Are you talking about anchor people who are actually generated and delivering the news or is this something else? - Synthetic media can be everything around deep fakes which is like, facial reanimation and facial retargeting. It can be completely new people. It can be completely new humans.
It can be 3D models of buildings or cities or like, galaxies. So all of that is synthetic data in general. - We're gonna spend a little bit of time on deep fake and I know most people have probably heard of it, but can you describe what it is and how it's used and if it's changed in the last couple of years? - Synthetic media, videos, images, audio or combination of them, right, the actor or the action of the actor is not real. So you may be seeing me like that, but are you sure it is really me or is it a deep fake of me? I think that is the like, most prevalent example.
It started like, the bloom of deep fakes started with the introduction of generative adversarial networks, or GANS, that was introduced in a paper in 2014 and in that case, it was like a very like, blurry faces with maybe gray scale. Like you look there, you see some kind of face but not really photo realistic. Since then, it has been changed so much. So now there are so very powerful deep learning approaches with very complex architectures that we can actually control the face representation. We can control the head pose, we can control lighting operations, we can control the gender, skin tone, and we can do it like, between many different faces.

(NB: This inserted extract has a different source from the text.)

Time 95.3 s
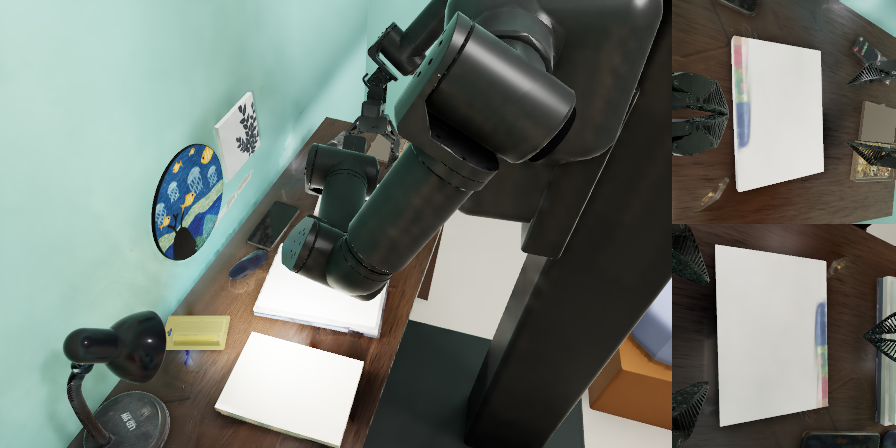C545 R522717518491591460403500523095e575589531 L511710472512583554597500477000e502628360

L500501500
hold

So that is where we are right now. So what we see online is getting more and more dystopian as we should not be believing what we see. - So I know that you've developed different detection methods, including real time detection methods for deep fake video. Can you talk about the spectrum of, I guess, are they all biometric things that you look at to see if just a person is a person, let alone whether it's actually the person, but let's start with just this is a real human versus a generated computer image of a human.

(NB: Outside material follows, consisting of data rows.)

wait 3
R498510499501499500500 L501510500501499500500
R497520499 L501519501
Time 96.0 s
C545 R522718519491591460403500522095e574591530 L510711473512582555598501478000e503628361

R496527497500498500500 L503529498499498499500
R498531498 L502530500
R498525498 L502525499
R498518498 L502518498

- Objection and detection are an arms race, like the better like, more photorealistic images or videos are coming and then better detectors are coming. So in that race, researchers first introduced methods that are looking at artifacts of fakery in a blind way. So the idea is if we train a powerful network on enough data of fakes and reals, it'll at some point learn to distinguish between fakes and reals because there are like, boundary artifacts, symmetry artifacts, et cetera. Well that is, of course, and it is working for some cases but mostly, those are very open to adversarial attacks.
Those are very open to have the tendency to over fit to the data sets that they are generated on and they are not really open for domain transfer or open for like, generalization capability of those detectors. We twisted that question. Instead of asking what is the artifacts of fakery or what is wrong with the video, we asked what is unique in humans? Are there any authenticity signatures in humans as watermark of being human? Following that kind of thought, we have many different detectors that are looking at authenticity signatures. Fake Catcher is the first one. We are looking at your heart rate basically.
So when your heart pumps blood, it goes to your veins and the veins change color based on the oxygen they are containing. That color change is of course not visible to us humans. Like we don't look at the video and say like, oh yeah, she's changing color.
We don't do that, but computationally it is visible and those are called photoplethysmography, PPG signals. So we take those PPG signals from many places on your face, create PPG maps from their temporal, spectral and spatial correlations, and then train the neural network on top of PPG maps to enable deep fake detection. Now, Fake Catcher is just one of them.
We also have other approaches like eye gaze based detection. So normally, humans, we look at the point, they converge on a point, right? But for deep fakes, it's like googly eyes. Of course not as visible, but they are less correlated, et cetera so we collect all the like size, area, color, gaze direction, 3D gaze planes, all those information from eyes and gazes and train a deep neural network on those gaze signatures to detect whether they are fake or not. - And I remember a couple of other things from your research with eyes because eyes were actually a little bit more specific, or let's say the error rate was lower with eyes than the PPG, right? - Not exactly.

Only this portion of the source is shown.